''Don't be a bad dagh..."
Ahhh....the 1978 Orange Bowl. Without question, one of the best bowl games I've ever seen. Arkansas Coach Lou Holtz lost 3 starters prior to kickoff, but still managed to beat a heaviliy favored Barry Switzer coached Oklahoma team in a masterful performance. Backup running back Roland Sales started for Arkansas in the place of All-American Ben Cowins, and rushed 22 times for 205 yards, an Orange Bowl record. He also caught 4 passes for 52 yards, and rushed for 2 TD's. Arkansas upset OU, 31-6, and it wasn't even that close.
http://en.wikipedia.org/wiki/1978_Orange_Bowl
Here's to repeating the past in a positive way! !
If our guys come out tomorrow as fired up and intense as that 24 point underdog Arky team I think we'll be fine.

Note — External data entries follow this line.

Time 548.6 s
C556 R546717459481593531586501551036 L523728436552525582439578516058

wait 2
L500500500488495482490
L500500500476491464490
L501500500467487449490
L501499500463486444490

In the 1978 Arky incident, the three starters were suspended (by a team vote conducted by Holtz) over a campus incident with a female student. The three suspended players filed suit and Holtz was defended by a 32 year old unheard of Ark attorney general named Bill Clinton.
Thanks. The episode is quite a story on overcoming adversity and the stress that may go with making the RIGHT decision even when it's TOUGH.
The incident involved race in the late 70's too, and around 25 of Holtz's black players had told him they woudn't play either if their teammates weren't restored. In Holtz's book Wins Losses and Lessons he talks about family prayer over the incident, legal wrangles, not knowing really how many starters might be out. But the team CAME TOGTHER minus the three suspendees and gave an alomost superhuman tenacious, dogged effort.
Hope our guys can give an equally tenacious and dawgged effort in Huntington. GO DAWGS
I remember that whole thing very well. And you're not exaggerating one bit. Nobody --and I mean, NOBODY-- gave Arkansas a chance in hell to win that game. (And this is back when bowl games really meant something.) It is perhaps the single biggest example in my lifetime of an underdog "team" coming together, overcoming adversity and OVER achieving. A fascinating story, really.
The story goes that after that game a reporter was interviewing Lou Holtz and commented that he had never seen a team leave the locker room so quickly and fired up to take the field. He asked Holtz what he had said to the team in the locker room. Holtz was reported to have said he told them
that Oklahoma was big and they were mean and tough. Nobody was giving them a chance, so the last 11 men out of the licker room would have to start! Anyhow that was a Arkansas legend at the time.